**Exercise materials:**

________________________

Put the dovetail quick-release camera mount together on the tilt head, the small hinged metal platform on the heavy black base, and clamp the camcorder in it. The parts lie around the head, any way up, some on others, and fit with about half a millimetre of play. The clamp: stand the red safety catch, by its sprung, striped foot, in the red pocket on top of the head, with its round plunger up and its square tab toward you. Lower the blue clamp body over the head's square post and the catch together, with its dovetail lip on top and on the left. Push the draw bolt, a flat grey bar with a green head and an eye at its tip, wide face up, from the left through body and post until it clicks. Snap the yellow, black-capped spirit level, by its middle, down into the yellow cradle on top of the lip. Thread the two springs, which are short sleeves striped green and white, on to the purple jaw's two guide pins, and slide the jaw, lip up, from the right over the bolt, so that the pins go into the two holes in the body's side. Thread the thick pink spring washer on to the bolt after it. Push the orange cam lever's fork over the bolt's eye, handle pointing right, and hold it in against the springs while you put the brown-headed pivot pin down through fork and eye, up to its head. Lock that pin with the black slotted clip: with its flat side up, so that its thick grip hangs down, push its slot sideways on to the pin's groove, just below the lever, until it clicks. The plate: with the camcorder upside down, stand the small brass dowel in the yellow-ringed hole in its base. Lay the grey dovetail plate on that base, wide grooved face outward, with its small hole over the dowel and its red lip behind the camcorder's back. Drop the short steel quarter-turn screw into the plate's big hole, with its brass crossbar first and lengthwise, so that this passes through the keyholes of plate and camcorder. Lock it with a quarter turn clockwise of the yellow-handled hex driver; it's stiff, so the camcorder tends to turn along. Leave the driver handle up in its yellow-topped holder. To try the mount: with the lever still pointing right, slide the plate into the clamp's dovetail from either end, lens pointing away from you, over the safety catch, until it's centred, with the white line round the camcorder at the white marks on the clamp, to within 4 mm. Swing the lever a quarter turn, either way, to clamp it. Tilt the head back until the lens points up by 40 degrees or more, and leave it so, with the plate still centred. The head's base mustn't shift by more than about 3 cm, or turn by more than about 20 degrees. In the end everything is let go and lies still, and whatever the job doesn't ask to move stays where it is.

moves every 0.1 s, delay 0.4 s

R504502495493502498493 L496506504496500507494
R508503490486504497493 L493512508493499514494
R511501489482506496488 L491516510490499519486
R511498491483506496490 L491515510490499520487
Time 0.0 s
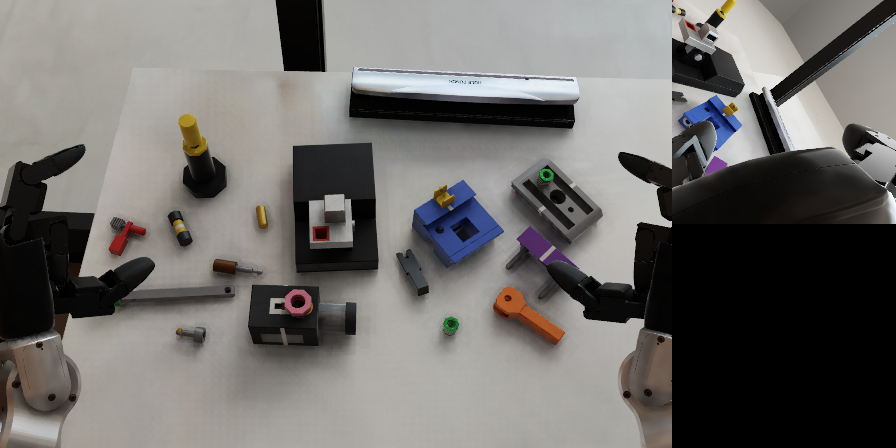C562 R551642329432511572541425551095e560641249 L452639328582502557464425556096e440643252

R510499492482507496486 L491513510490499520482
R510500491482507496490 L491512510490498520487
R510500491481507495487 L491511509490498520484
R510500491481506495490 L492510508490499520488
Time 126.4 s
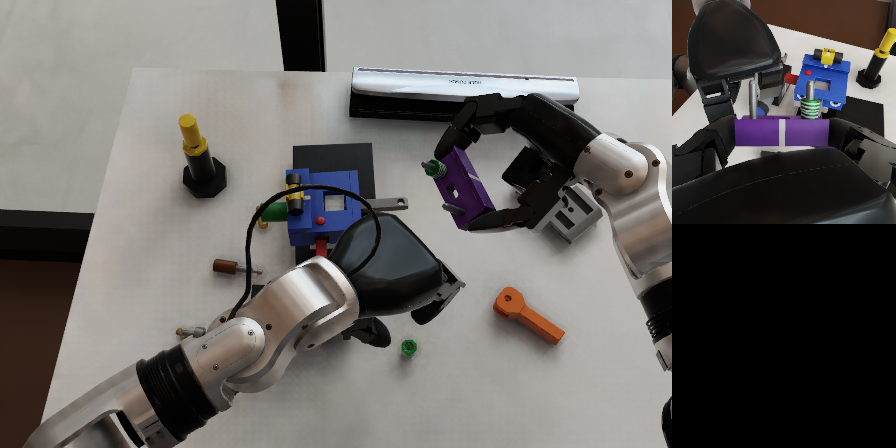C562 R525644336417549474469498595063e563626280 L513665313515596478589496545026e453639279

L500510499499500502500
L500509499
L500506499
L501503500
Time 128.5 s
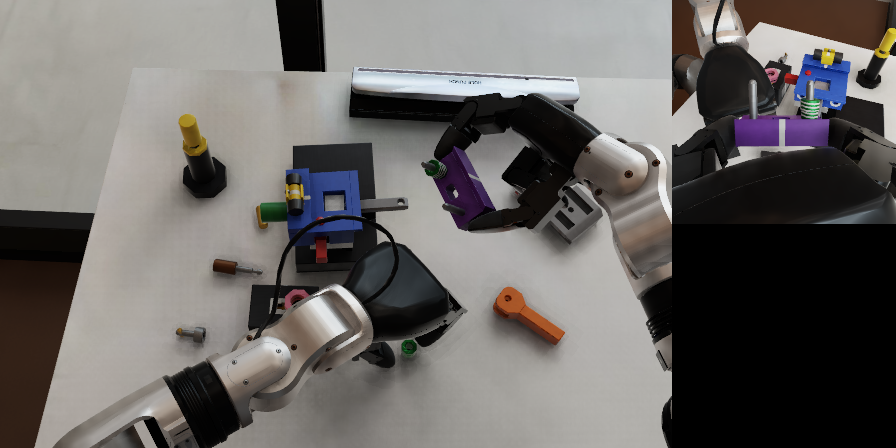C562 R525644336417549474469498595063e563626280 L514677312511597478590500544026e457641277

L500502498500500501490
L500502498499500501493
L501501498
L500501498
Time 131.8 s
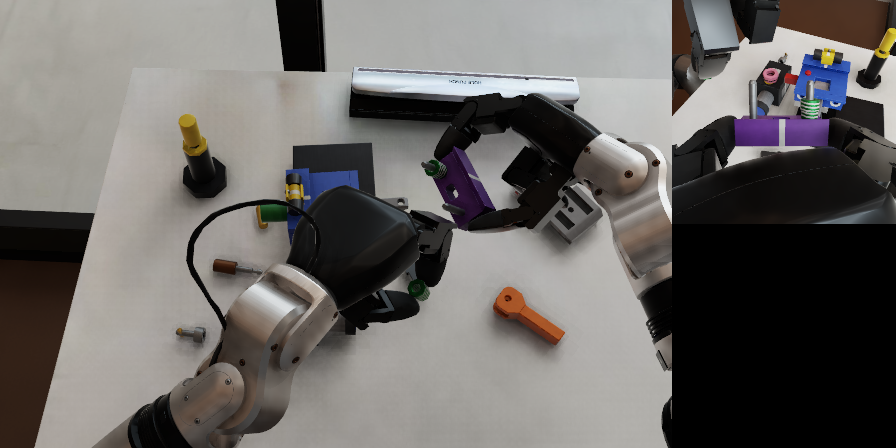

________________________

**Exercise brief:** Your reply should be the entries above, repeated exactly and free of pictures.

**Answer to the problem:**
Put the dovetail quick-release camera mount together on the tilt head, the small hinged metal platform on the heavy black base, and clamp the camcorder in it. The parts lie around the head, any way up, some on others, and fit with about half a millimetre of play. The clamp: stand the red safety catch, by its sprung, striped foot, in the red pocket on top of the head, with its round plunger up and its square tab toward you. Lower the blue clamp body over the head's square post and the catch together, with its dovetail lip on top and on the left. Push the draw bolt, a flat grey bar with a green head and an eye at its tip, wide face up, from the left through body and post until it clicks. Snap the yellow, black-capped spirit level, by its middle, down into the yellow cradle on top of the lip. Thread the two springs, which are short sleeves striped green and white, on to the purple jaw's two guide pins, and slide the jaw, lip up, from the right over the bolt, so that the pins go into the two holes in the body's side. Thread the thick pink spring washer on to the bolt after it. Push the orange cam lever's fork over the bolt's eye, handle pointing right, and hold it in against the springs while you put the brown-headed pivot pin down through fork and eye, up to its head. Lock that pin with the black slotted clip: with its flat side up, so that its thick grip hangs down, push its slot sideways on to the pin's groove, just below the lever, until it clicks. The plate: with the camcorder upside down, stand the small brass dowel in the yellow-ringed hole in its base. Lay the grey dovetail plate on that base, wide grooved face outward, with its small hole over the dowel and its red lip behind the camcorder's back. Drop the short steel quarter-turn screw into the plate's big hole, with its brass crossbar first and lengthwise, so that this passes through the keyholes of plate and camcorder. Lock it with a quarter turn clockwise of the yellow-handled hex driver; it's stiff, so the camcorder tends to turn along. Leave the driver handle up in its yellow-topped holder. To try the mount: with the lever still pointing right, slide the plate into the clamp's dovetail from either end, lens pointing away from you, over the safety catch, until it's centred, with the white line round the camcorder at the white marks on the clamp, to within 4 mm. Swing the lever a quarter turn, either way, to clamp it. Tilt the head back until the lens points up by 40 degrees or more, and leave it so, with the plate still centred. The head's base mustn't shift by more than about 3 cm, or turn by more than about 20 degrees. In the end everything is let go and lies still, and whatever the job doesn't ask to move stays where it is.

moves every 0.1 s, delay 0.4 s

R504502495493502498493 L496506504496500507494
R508503490486504497493 L493512508493499514494
R511501489482506496488 L491516510490499519486
R511498491483506496490 L491515510490499520487
Time 0.0 s
C562 R551642329432511572541425551095e560641249 L452639328582502557464425556096e440643252

R510499492482507496486 L491513510490499520482
R510500491482507496490 L491512510490498520487
R510500491481507495487 L491511509490498520484
R510500491481506495490 L492510508490499520488
Time 126.4 s
C562 R525644336417549474469498595063e563626280 L513665313515596478589496545026e453639279

L500510499499500502500
L500509499
L500506499
L501503500
Time 128.5 s
C562 R525644336417549474469498595063e563626280 L514677312511597478590500544026e457641277

L500502498500500501490
L500502498499500501493
L501501498
L500501498
Time 131.8 s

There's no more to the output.